Итак, какие же формы принимает и обнаруживает вышеописанный мысленный образ ностальгии у частных лиц? У государства есть свои памятники и святыни, в домах хранятся трофеи, захваченные в ходе войн прошлого, а у частных лиц имеются семейные фотоальбомы и прочий скрапбукинг. В семейных альбомах собраны и упорядочены все без исключения фотографии, начиная с младенчества. Эти свидетельства собственного появления на свет имеют серьезное и важное значение для самоидентификации изображенного на них субъекта: совершенно ясно, что в глазах общественного мнения тому, кто лишен подобного архива, повезло меньше, чем тому, у кого полно детских фотографий.

Когда молодой человек впервые приходит в гости к девушке, он вынужден участвовать в скучном ритуале: рассматривать альбом с ее фотографиями, слушать пояснения, пока ее родители угощают его чаем. В семейной реликвии содержатся идеализированные представления о прошлом избранницы. Слово каваии используется в таких случаях исключительно в ритуальном смысле. Почему изображение младенца — это каваии? Потому что в подобной ситуации все уже покрылось несколькими слоями плотно кристаллизованной ностальгии, вот и все.

В альбомах с этими изображениями никакого прошлого самого по себе нет. Это не более чем коллаж из изображений, собранный постфактум, причем собирать его начали еще родители. Тут уже ничего не поделаешь: если убрать все наносное, то с точки зрения современности человек — это всего лишь ностальгическая конструкция. Он берет в качестве сырья свое детство и перерабатывает его в последовательность чистых, счастливых историй. Точно так же миф подкрепляет возникновение государства. В обоих случаях производится одно и то же действие. Младенческий этап в становлении страны окружен исключительно чистым и беспримесным, это апогей идеализации.

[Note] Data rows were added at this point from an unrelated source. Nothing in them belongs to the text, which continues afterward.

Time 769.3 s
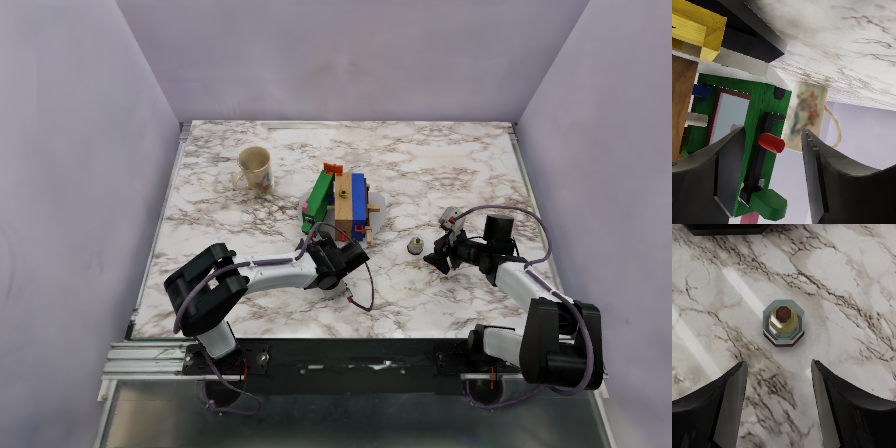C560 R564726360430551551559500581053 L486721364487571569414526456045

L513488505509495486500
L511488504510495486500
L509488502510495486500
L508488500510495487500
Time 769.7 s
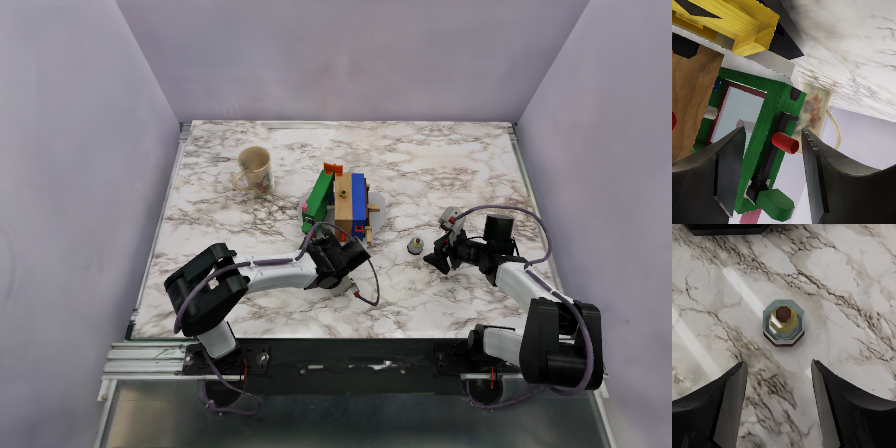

Наше общество потребления составляет триада: ностальгия, сувениры, миниатюры. Феномен каваии соединяет в себе все три элемента и используется обществом в стратегических целях как эстетика, устраняющая все прочие эстетические помехи на пути собственной геополитики. Я думаю, что такой вывод нельзя назвать ошибочным.

Почему младенцы — это каваии? Потому что это самая эффектная метафора для тех ситуаций, когда надо показать чистоту и святость начала, происхождения. Это легко понять, если вспомнить олицетворяющие молодость, свежесть и витальность образы молодежи в немецком и японском кино времен фашизма. Почему сувениры в киосках для туристов — это каваии? Только потому, что они маленькие и их легко взять в руки, а также их удобно использовать, когда нужно представить путешествие как момент личной истории. Отчего всевозможные вещи предстают в свете каваии, если смотреть на них с позиции ностальгии? Оттого, что это чувство имеет резкие различия, связанные с делением мира на внешний и внутренний. Наполненная ощущением расслабленности внутренняя составляющая оказывается под защитой, ее наполняет близкое, интимное, беззащитное, жизнь становится прекрасной, в ней царит отличное настроение. Некогда, в моем далеком, почти незапамятном детстве Юмико Осима[148] изобразила историю о девушке, которая заново пробуждается к жизни благодаря случайной встрече с кавайным молодым человеком. Он свеж, полон сил, и это делает ее счастливой. Внутри замкнутого мирка, под покровом тайны, забыв о существовании враждебного реального мира, они растворяются в потоке каваии.

Итак, похоже, что упомянутая триада, полная счастливых образов, необходима, чтобы оставить в сердце память о чемто впервые достигнутом, но при этом в жертву приносится историческое сознание. Поэтому, когда ностальгия апеллирует к каваии в качестве идеологии, наряду с тем, что остается запечатленным, нельзя забывать о том, что подавляется и отрицается.